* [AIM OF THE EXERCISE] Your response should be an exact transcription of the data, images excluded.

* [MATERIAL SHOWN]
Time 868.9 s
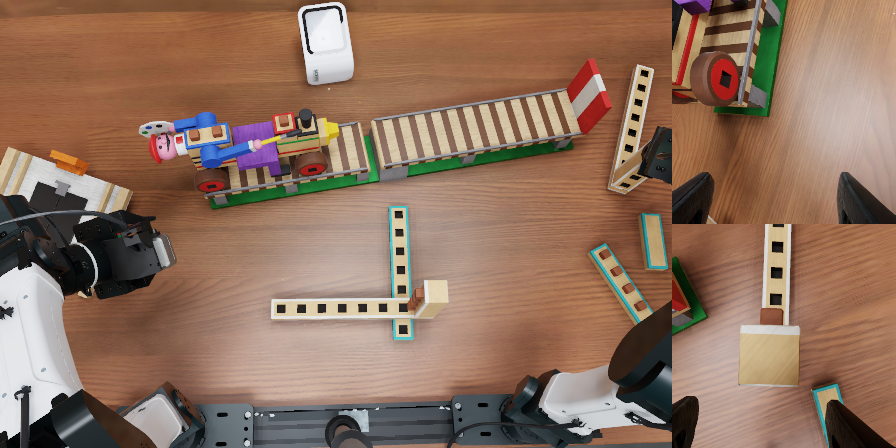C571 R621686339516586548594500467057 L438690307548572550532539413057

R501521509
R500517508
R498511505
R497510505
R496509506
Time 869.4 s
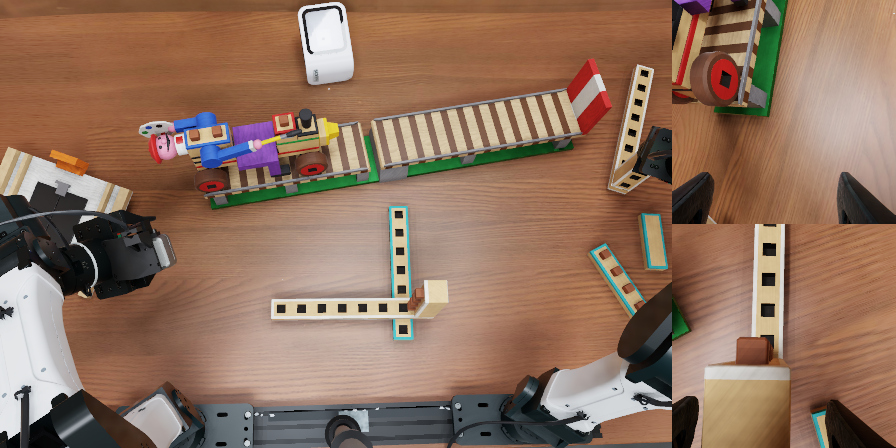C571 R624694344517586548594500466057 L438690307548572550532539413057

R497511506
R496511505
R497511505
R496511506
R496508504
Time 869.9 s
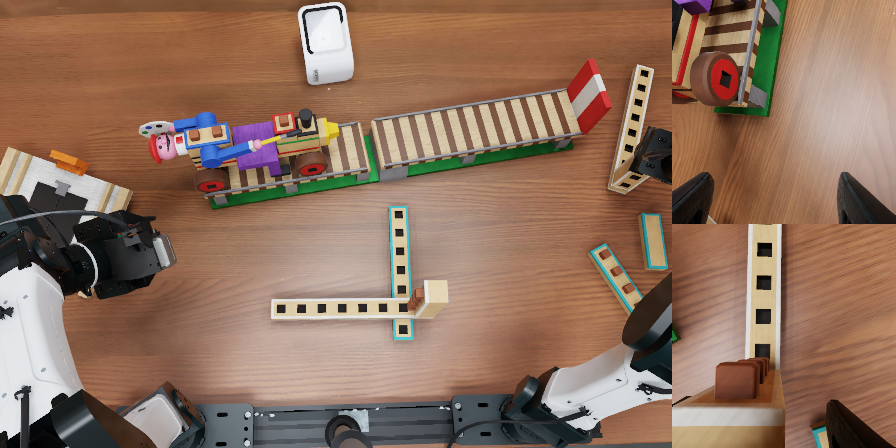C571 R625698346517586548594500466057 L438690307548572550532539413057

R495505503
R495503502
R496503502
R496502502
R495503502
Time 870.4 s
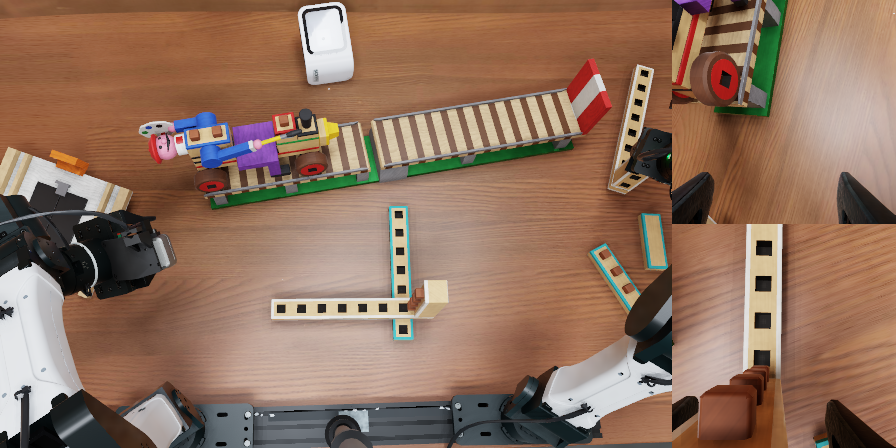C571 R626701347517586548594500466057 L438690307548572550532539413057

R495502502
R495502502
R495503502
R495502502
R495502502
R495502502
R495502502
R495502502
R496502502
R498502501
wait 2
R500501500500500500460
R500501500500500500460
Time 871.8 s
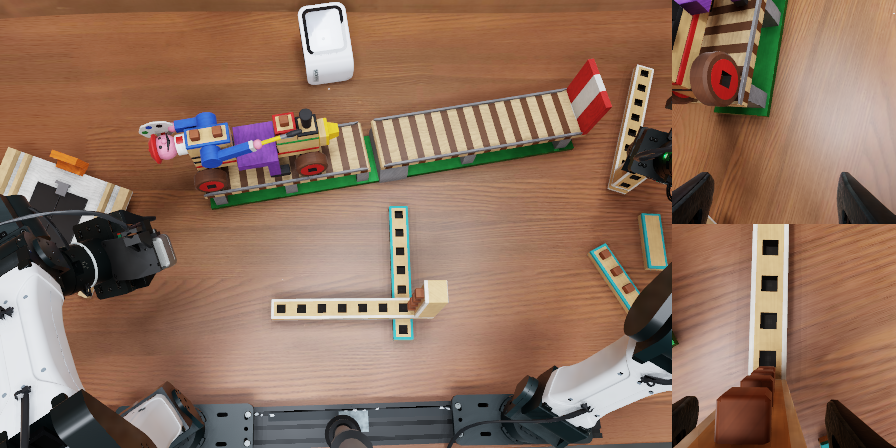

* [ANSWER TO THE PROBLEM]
Time 868.9 s
C571 R621686339516586548594500467057 L438690307548572550532539413057

R501521509
R500517508
R498511505
R497510505
R496509506
Time 869.4 s
C571 R624694344517586548594500466057 L438690307548572550532539413057

R497511506
R496511505
R497511505
R496511506
R496508504
Time 869.9 s
C571 R625698346517586548594500466057 L438690307548572550532539413057

R495505503
R495503502
R496503502
R496502502
R495503502
Time 870.4 s
C571 R626701347517586548594500466057 L438690307548572550532539413057

R495502502
R495502502
R495503502
R495502502
R495502502
R495502502
R495502502
R495502502
R496502502
R498502501
wait 2
R500501500500500500460
R500501500500500500460
Time 871.8 s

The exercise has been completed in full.